KS2012: The future of kernel regression tracking
For several years, Rafael Wysocki tracked regressions in the kernel, producing lists and statistical analysis of regressions in each kernel release. This task, which provided an (imperfect) measure of the increase or decrease in the quality of successive kernel releases, was considered so valuable by other kernel developers that Rafael was regularly invited to present his observations at the Kernel Summit (2008, 2009, 2010, and 2011). However, his presentation on this topic on the first day of the 2012 Kernel Summit had a rather different flavor, asking his peers what might be the future of regression tracking.
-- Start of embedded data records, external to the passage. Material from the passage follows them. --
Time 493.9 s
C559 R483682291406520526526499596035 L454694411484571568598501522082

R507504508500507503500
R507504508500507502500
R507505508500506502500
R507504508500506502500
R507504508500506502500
Over time, Rafael has steadily moved to working on other tasks in the kernel, and has had less time for regression tracking. Fortunately, for a time, a couple of other people stepped in to assist with the task of creating and maintaining the kernel Bugzilla reports that were used to track regressions. However, this work did not run all that smoothly. Rafael had already noted on previous occasions that the kernel Bugzilla was not well suited to the task of generating lists of kernel regressions. In addition, as Rafael stepped still further back from regression tracking, there seemed to be some differences of understanding between his successors and various kernel developers about the how the Bugzilla should be used to track regressions. (Of note is the fact that Rafael was using Bugzilla bugs merely as a tool to track and measure regressions; whether kernel maintainers made use of those bugs as part of their work in fixing those regressions was a matter left to the maintainers.) These differences in understanding appear to be one of the reasons that Rafael's successors also stepped back from the task of regression tracking.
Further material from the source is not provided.